- Я… Подчиняюсь вашему решению. Вашему с Лилой.

- И?

- И я… Я… Тупая… Провинциалка…

Тогда он отшвыривает меня от себя, и я, споткнувшись о юбку платья, падаю. Слёзы льются рекой. Горестные всхлипы рвутся из груди, где разрослась дыра. Это так больно, что не хватает слёз, чтобы эту боль выплакать.

Но я вспоминаю о своём малыше. Именно так – это МОЙ малыш. Мужчина в этом зале больше не имеет к нему никакого отношения. И у меня нет к нему больше никаких просьб и претензий. Пусть забирает себе Лилу, а я… У меня есть кое-то более драгоценное.

Лила осмеивает моё падение, но умолкает, когда я встаю на ноги. Внутри меня ребёнок – горит моя путеводная мысль-звезда. И он будет самым дорогим, самым любимым. И я не наврежу ему лишними треволнениями.

Вытираю пальцами слёзы – деликатно, очень женственно. Потом смотрю на двух людей, которых больше никогда не хочу видеть.

- Я подожду отца в саду, - говорю настолько спокойно, насколько получается.

После унижения, что я пережила, голос дрожит, но я о нём не думаю. Ребёнок. У меня будет ребёнок. И я уже его очень люблю! Он – моя жизнь!

И – к удивлению Лилы и Райлена – на моём лице скользит подобие счастливой улыбки.

Уже в саду моя радость касательно ребёнка испаряется. Нет, я всё ещё счастлива, что стану матерью. Но моя новая реальность придавливает меня, как булыжником. Я даже вещей не собрала. Всё, что у меня есть, подарено Райленом.

Теперь оно принадлежит Лиле.

Отныне она будет спать с ним рядом в спальне, которая была нашей с Райленом. Будет ждать его после службы, будет ужинать, сопровождать его на званых вечерах… Будет носить его ребёнка. Вздыхаю, и кладу руки на живот.

Но она никогда не станет матерью его первенца. Этого ей у меня не отнять.

Не знаю, сколько сижу в саду. По ощущениям – мгновения. Но, услышав шум подъезжающей кареты, словно просыпаюсь.

За мной приехал отец.

Пока ожидаю своей участи, под лопаткой начинает ужасно чесаться. А потом снова печь. В своем роскошном платье я никак не могу вывернуть руку так чтобы почесать это место - слишком хорошо затянут корсет.

Потом слышу скрип открываемой дверки кареты, и становится всё равно.

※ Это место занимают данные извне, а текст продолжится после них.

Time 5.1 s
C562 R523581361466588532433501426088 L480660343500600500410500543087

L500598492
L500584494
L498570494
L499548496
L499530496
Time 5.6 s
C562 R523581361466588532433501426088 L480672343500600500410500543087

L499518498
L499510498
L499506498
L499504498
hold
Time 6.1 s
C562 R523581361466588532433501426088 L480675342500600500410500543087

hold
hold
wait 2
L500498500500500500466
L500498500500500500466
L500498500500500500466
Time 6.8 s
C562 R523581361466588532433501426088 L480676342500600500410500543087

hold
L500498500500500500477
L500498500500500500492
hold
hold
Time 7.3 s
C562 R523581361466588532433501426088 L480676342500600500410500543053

Отец. Я слышу его голос, от которого всё внутри каменеет. Сколько всего этим голосом было сказано мне, матери и сестре! А сколько под его звучание было сделано…

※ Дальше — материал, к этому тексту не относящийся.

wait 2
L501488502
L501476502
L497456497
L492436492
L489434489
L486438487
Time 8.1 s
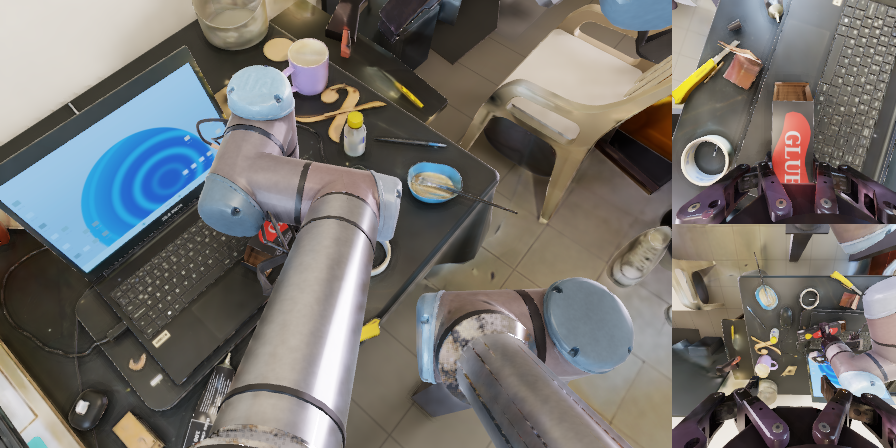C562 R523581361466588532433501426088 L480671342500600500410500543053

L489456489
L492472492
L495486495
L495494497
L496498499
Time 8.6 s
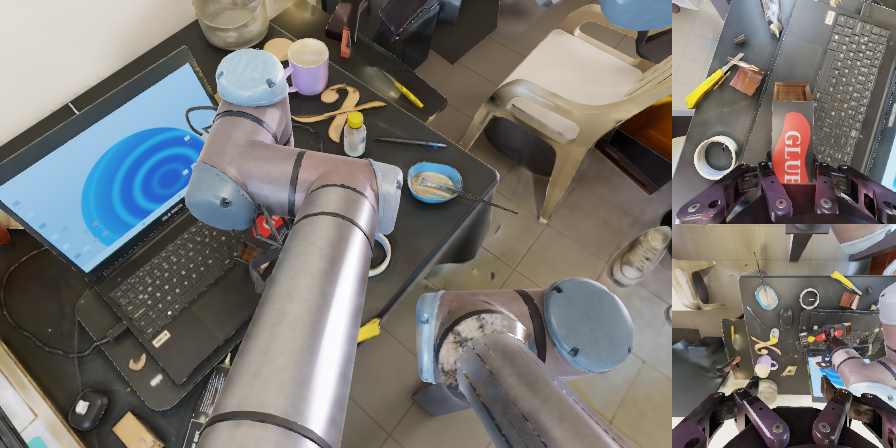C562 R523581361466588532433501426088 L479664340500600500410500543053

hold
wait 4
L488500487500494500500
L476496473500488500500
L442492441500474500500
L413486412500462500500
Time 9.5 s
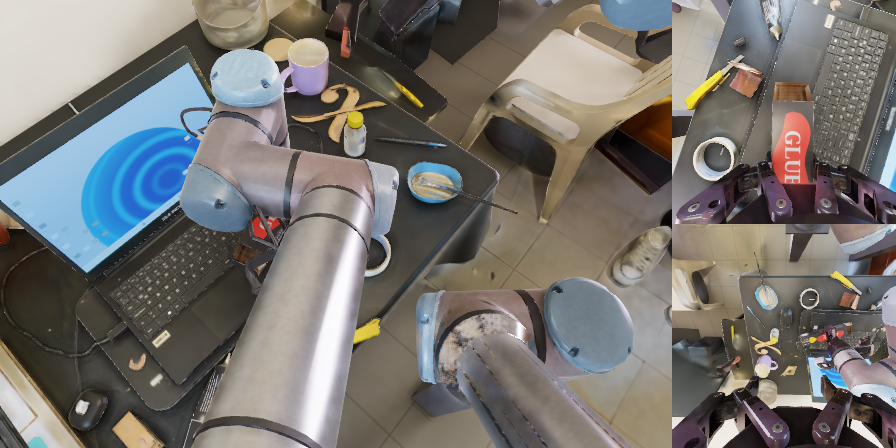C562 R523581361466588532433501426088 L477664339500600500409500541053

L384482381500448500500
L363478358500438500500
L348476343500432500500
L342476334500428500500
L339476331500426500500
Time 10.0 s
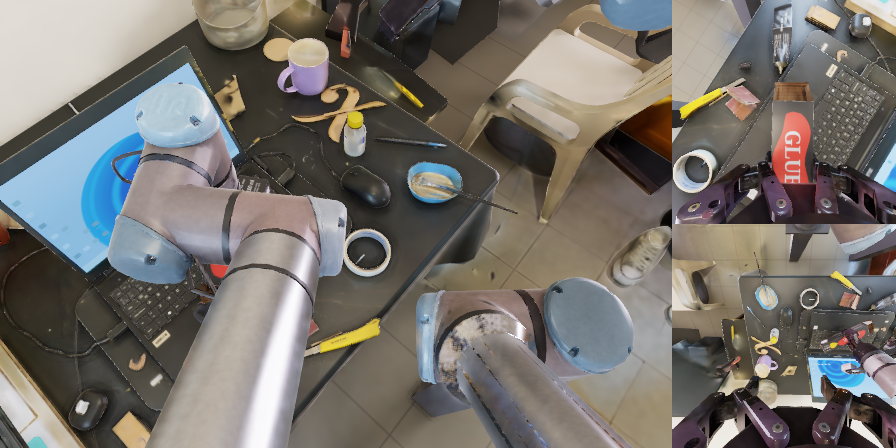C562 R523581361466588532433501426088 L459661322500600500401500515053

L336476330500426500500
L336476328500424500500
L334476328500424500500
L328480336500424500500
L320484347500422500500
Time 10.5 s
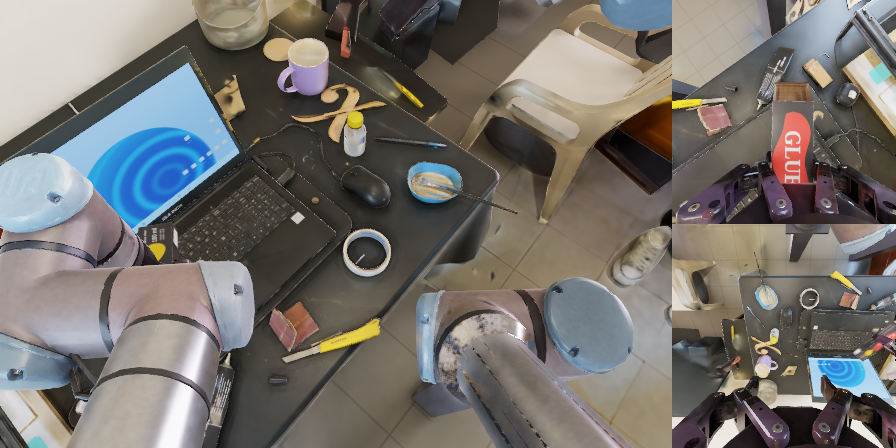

Тихо встаю с лавки у живой изгороди, но не в полный рост. Не хочу, чтобы меня заметили. Крадусь поближе к прибывшему родителю. Чтобы хоть как-то подготовиться к тому, что ждёт меня впереди, нужно услышать, о чём они будут разговаривать.

Приходится пройтись по клумбе, которую очень любит мажордом Альберт, но я в таком состоянии, что уже всё равно. Единственное – стараюсь не наступать на цветы, иду осторожно.

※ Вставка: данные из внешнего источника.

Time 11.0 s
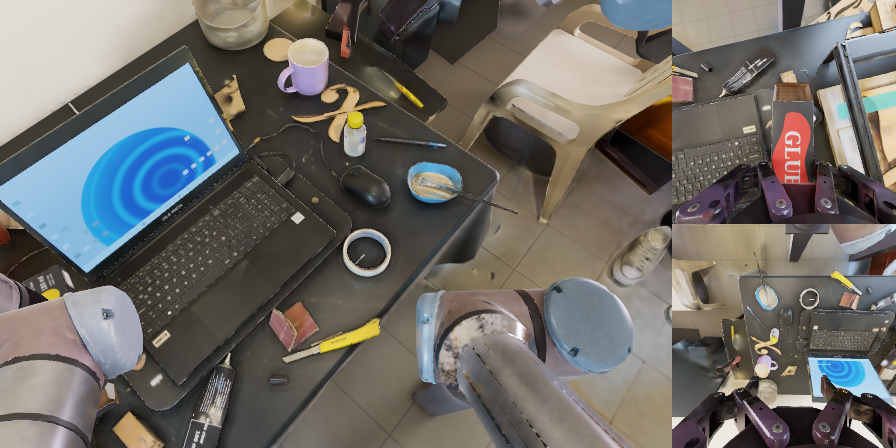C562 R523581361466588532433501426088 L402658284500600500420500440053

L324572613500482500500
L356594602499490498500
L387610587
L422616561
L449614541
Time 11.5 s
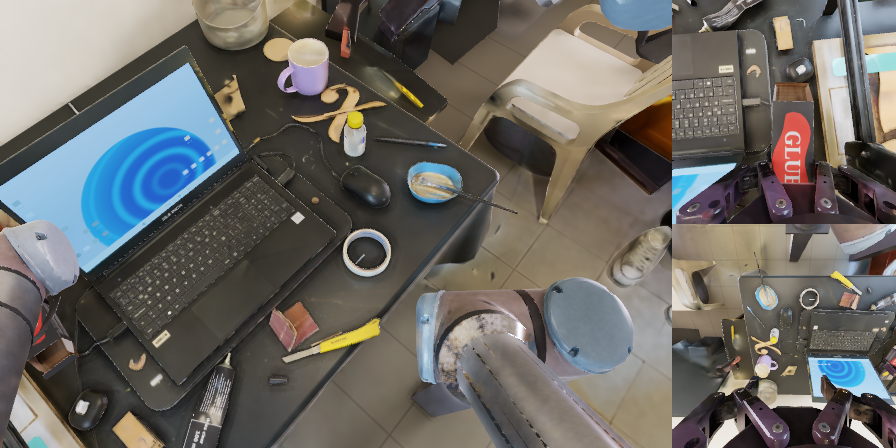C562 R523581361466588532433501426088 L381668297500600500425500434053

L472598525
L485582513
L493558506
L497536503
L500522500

Отец, как всегда, голосистый. И с Райленом, которого мне сквозь листья куста не видно, слишком панибратский.

- Чё, я так и знал, что вам эта шваль не подойдёт, дар Лилигрин! – напрягаюсь уже после первой его фразы.

Это он обо мне? Закусываю губу, чтобы снова не разрыдаться. За что?!

- Это наше с Юстиной дело. Просто заберите её, - велит мой уже бывший супруг. От его голоса сквозит таким льдом, что становится жутко даже мне, хоть они меня и не видят.

- Канеш я её заберу! Так отделаю, что мамка не узнает! Посмела вам, милорд, не угодить! У меня есть ещё одна доча, уважаемый. Еси чё, мигом вам пришлю!

- Вряд ли госпожа Марионис будет рада, едва познав горе утраты, снова оказаться замужем. Она ещё не выдержала срок траура.

Что?! Госпожа Марионис?! Закрываю рот обеими руками и так и стою несколько минут. Мою сестричку, милую Дарлу, выдали замуж?! Почему мне никто не сказал?! Мы с ней каждую неделю шлём друг другу письма, но она ни о чём мне не рассказала!